Absorbent articles according to the present disclosure include
diapers and adult incontinence articles, for example. A schematic,
perspective view of one embodiment of an absorbent article 100
according to the present disclosure is shown in FIG. 4. Absorbent
article 100 includes a chassis 130 with a topsheet side 132 and a
backsheet side 134. The chassis 130 also has first and second
opposing longitudinal edges 136 and 138 extending from a rear waist
region 142 to an opposing front waist region 144. The longitudinal
direction of the absorbent article 100 refers to the direction
extending between the rear waist region 142 and the front waist
region 144. Therefore, the term "longitudinal" refers to the length
of the absorbent article 100, for example, when it is in an open
configuration.
[0124] In some embodiments of the absorbent article disclosed
herein, including the embodiment illustrated in FIG. 4, the
absorbent article 100 has ear portions 150 in the rear waist region
142 which comprising the composite elastic material of the present
disclosure and/or made by the process disclosed herein. Composite
elastic materials useful as ear portions 150 can conveniently be
made by a process, for example, in which the elastic layer is
stretched in either the cross direction or the machine direction
(e.g., using any of the methods described above) when bonded to the
structured film layer. For the purposes of the present disclosure,
the ear portions are considered part of the chassis 130.

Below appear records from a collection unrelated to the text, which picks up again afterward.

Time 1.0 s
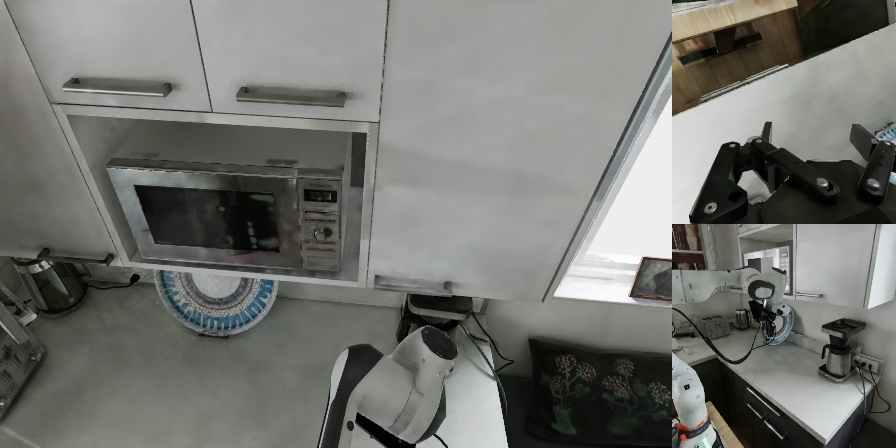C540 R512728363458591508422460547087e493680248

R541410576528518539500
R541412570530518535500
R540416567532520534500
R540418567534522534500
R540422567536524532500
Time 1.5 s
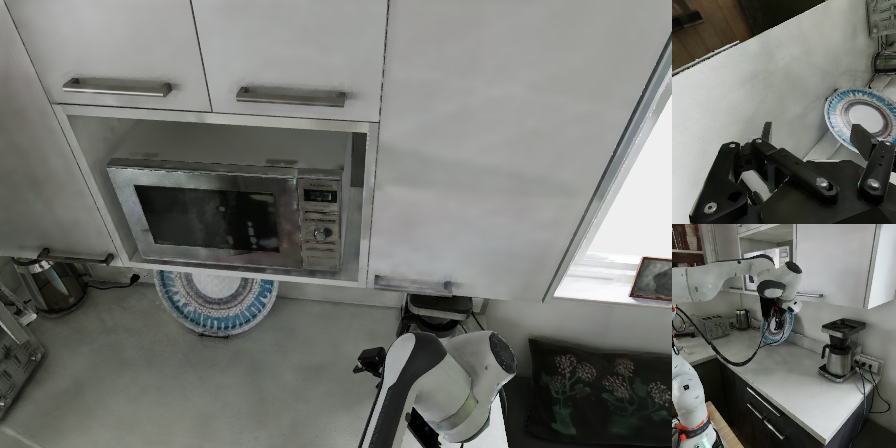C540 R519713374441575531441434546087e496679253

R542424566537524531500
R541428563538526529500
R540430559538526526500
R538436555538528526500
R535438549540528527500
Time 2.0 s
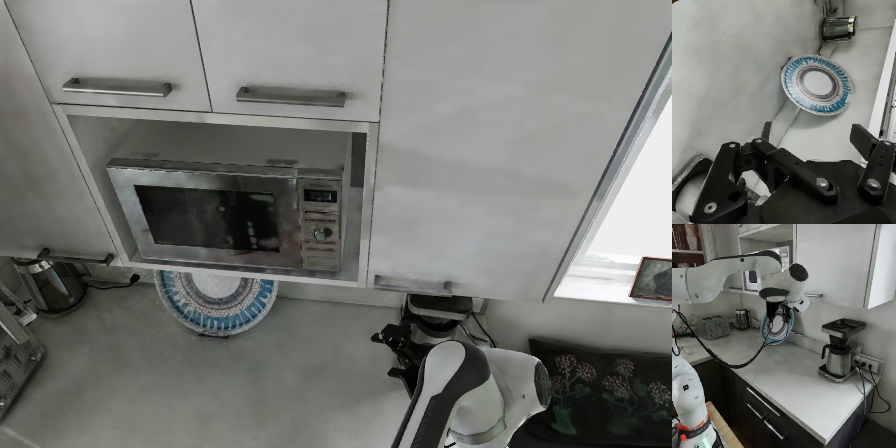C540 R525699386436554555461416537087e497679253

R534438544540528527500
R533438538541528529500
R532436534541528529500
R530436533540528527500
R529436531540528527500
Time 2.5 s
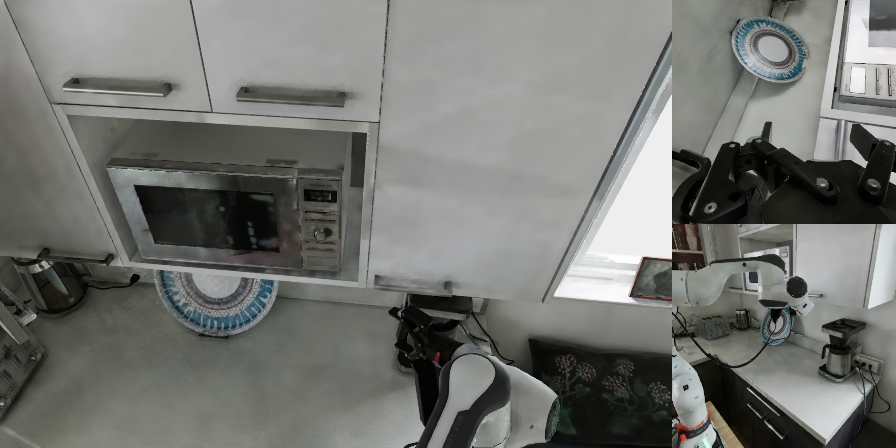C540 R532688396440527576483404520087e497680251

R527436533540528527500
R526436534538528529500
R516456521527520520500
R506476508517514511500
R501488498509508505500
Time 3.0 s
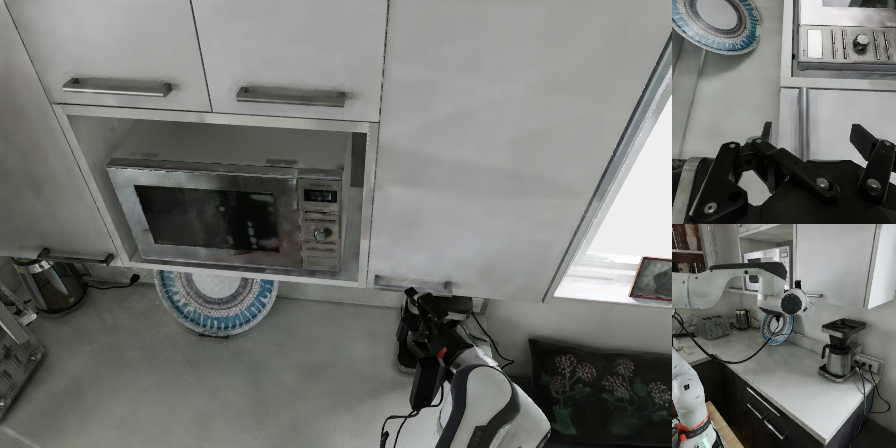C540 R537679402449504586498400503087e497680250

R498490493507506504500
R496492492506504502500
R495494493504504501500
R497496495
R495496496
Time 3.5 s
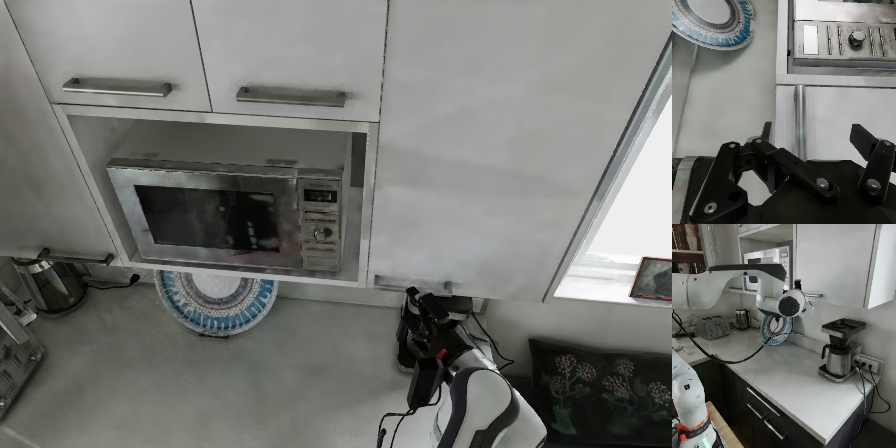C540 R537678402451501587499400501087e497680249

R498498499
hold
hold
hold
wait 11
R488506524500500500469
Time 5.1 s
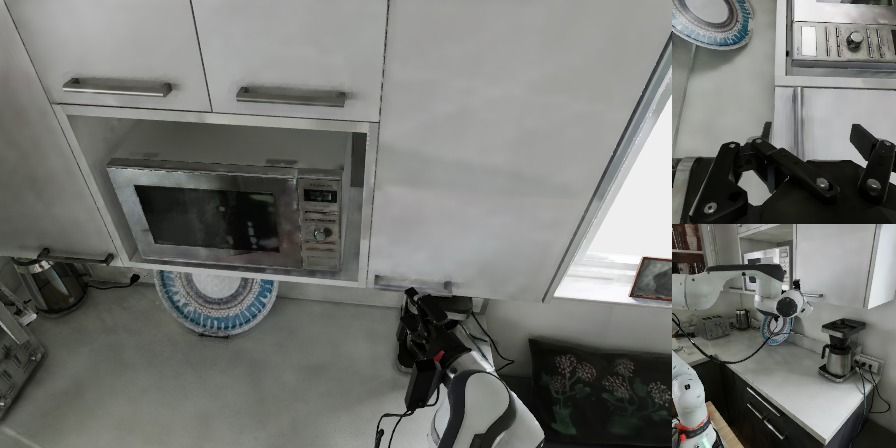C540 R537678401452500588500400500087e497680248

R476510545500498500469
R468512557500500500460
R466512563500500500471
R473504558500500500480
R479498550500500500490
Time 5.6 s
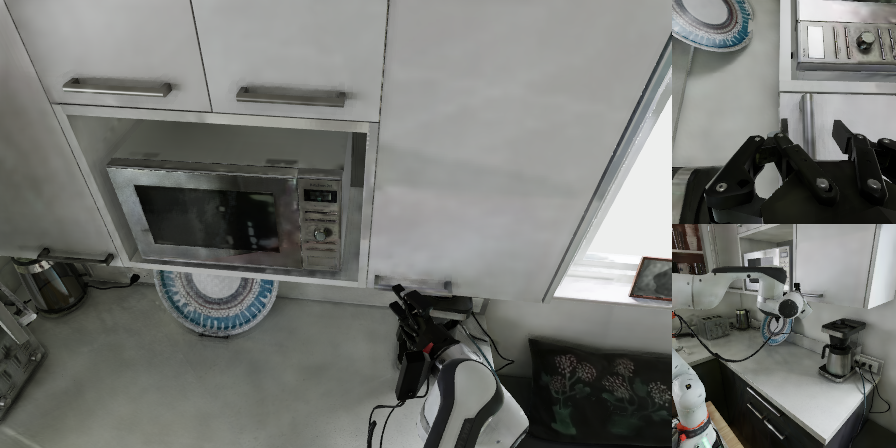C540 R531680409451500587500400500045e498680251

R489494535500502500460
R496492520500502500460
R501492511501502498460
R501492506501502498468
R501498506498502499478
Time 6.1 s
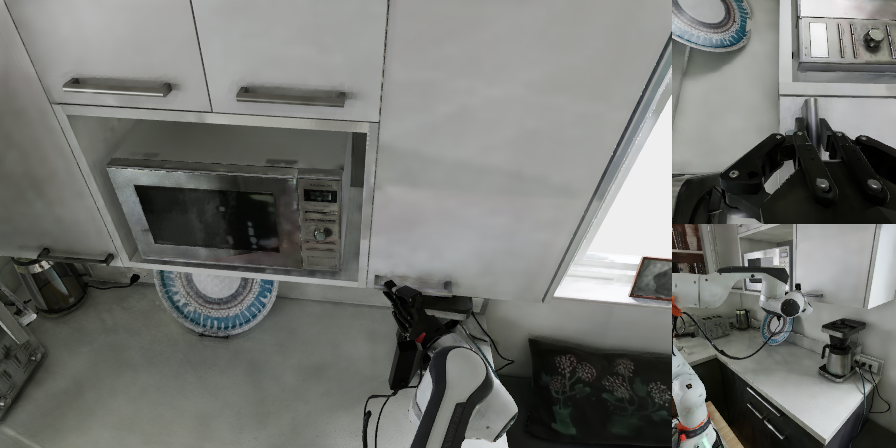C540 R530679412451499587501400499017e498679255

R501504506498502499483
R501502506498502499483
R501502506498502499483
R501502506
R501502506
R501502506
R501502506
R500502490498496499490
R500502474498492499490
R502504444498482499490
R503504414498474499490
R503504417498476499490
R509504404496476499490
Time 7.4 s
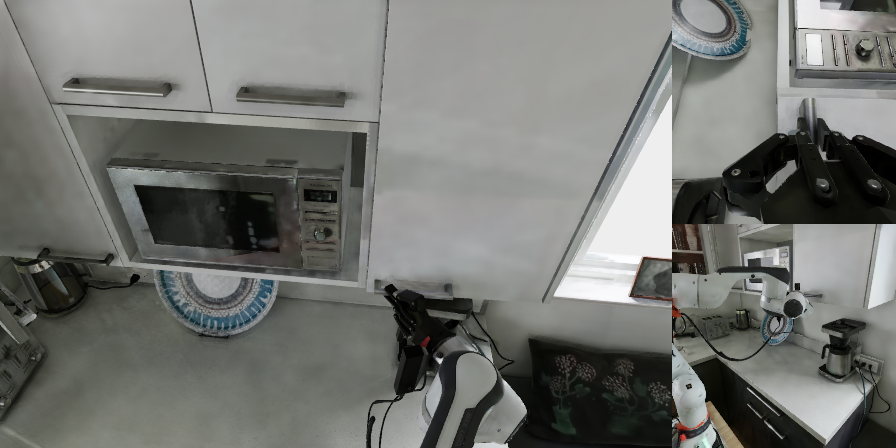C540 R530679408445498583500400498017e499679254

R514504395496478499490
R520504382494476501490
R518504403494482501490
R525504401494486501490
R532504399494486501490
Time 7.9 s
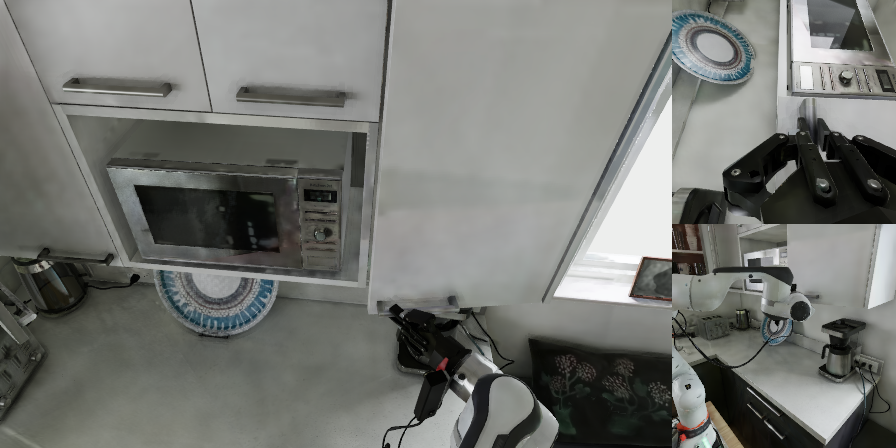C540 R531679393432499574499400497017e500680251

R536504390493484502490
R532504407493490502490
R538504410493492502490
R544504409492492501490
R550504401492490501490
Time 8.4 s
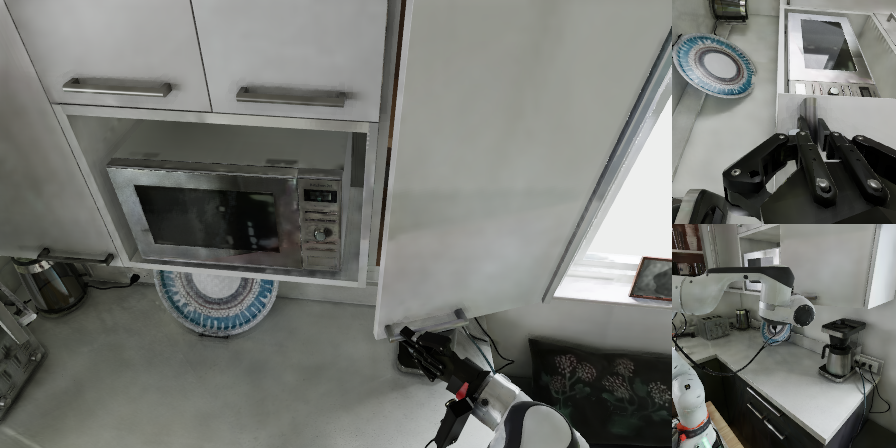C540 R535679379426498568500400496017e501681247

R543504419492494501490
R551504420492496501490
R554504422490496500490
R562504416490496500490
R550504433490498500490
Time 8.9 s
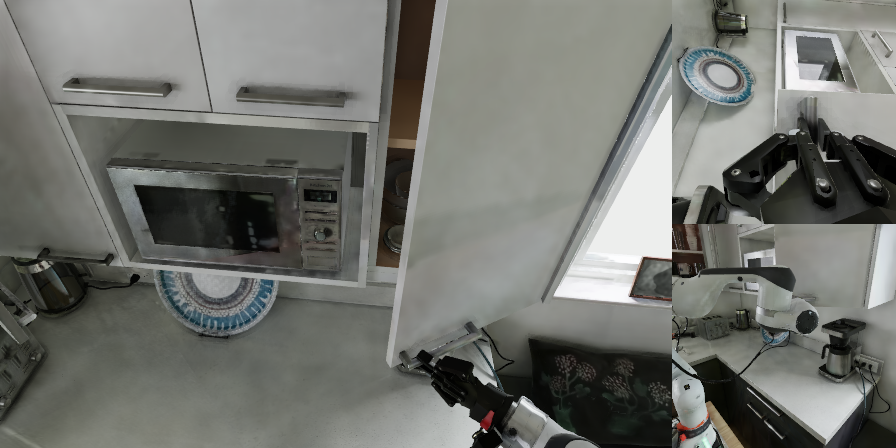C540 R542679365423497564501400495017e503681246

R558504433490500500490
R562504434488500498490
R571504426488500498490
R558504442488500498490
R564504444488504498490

[0125] Absorbent articles (e.g., incontinence articles and diapers)
according to the present disclosure may have any desired shape such
as a rectangular shape, a shape like the letter I, a shape like the
letter T, or an hourglass shape. The absorbent article may also be
a refastenable pants-style diaper with a portion of the composite
elastic material of the present disclosure along each longitudinal
edge. In some embodiments, including the embodiment shown in FIG.
4, the composite elastic material is included in separate side
panels that are attached to the sandwich of at least topsheet,
backsheet, and absorbent core during manufacturing of the absorbent
article, for example, to form ear portions 150. In the illustrated
embodiment, the absorbent article also comprises an elastic
material 149 along at least a portion of first and second
longitudinal side edges 136 and 138 to provide leg cuffs.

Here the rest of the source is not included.